Si preoccupò infatti di proteggere in ogni modo il sopraddetto monastero; lo dotò di rendite
annue, allargò da ogni parte i confini del territorio, secondo il desiderio del venerabile Eustasio
e cercò in ogni modo di aiutare coloro che vi abitavano per amore di Dio.
Di poi il beato Colombano, trascorso il giro di un anno, dopo aver vissuto una vita santa nel
sopraddetto cenobio di Bobbio, rese al cielo la sua anima, sciolta dalle membra, il giorno 23
novembre.
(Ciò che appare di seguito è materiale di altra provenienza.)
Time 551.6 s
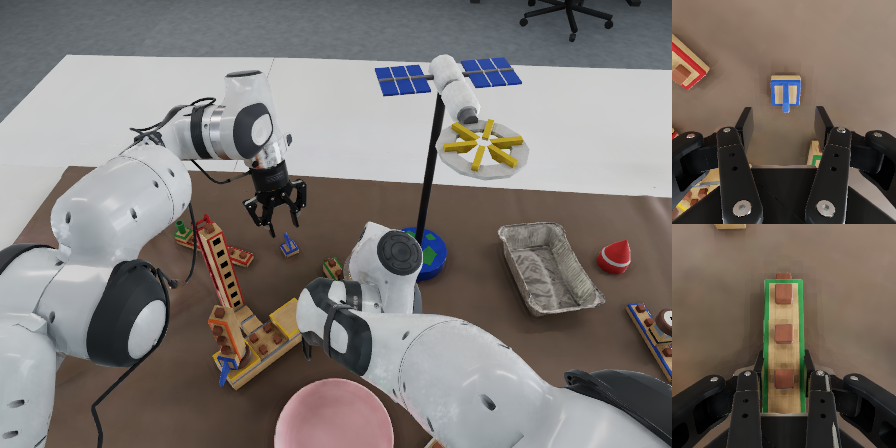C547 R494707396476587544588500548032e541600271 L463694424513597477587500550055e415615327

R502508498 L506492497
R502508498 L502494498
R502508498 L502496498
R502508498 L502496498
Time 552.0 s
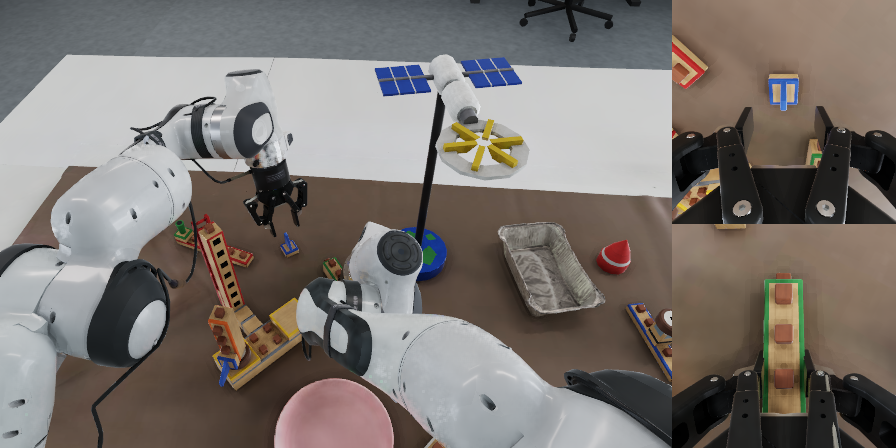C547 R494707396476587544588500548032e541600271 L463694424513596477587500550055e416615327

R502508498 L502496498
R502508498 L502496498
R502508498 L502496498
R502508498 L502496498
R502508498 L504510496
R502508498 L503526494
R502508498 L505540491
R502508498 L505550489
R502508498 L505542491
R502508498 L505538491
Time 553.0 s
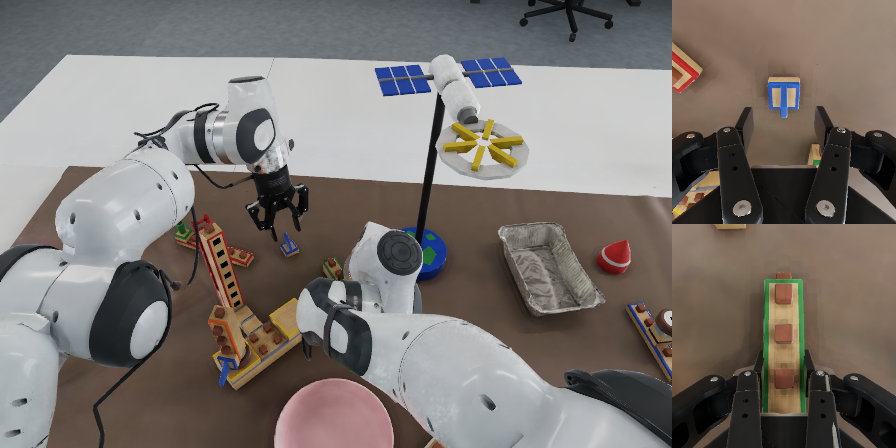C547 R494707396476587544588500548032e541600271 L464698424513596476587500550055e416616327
Se qualcuno volesse conoscere la sua vita e la sua opera, la troverà nelle sue parole.
I suoi resti io sepolti in quel luogo, ove conservano tanta potenza, resi illustri da tanti prodigi,
sotto la guida di Cristo, al quale è gloria per tutti i secoli dei secoli. Amen.
Termina la vita di San Colombano Abate.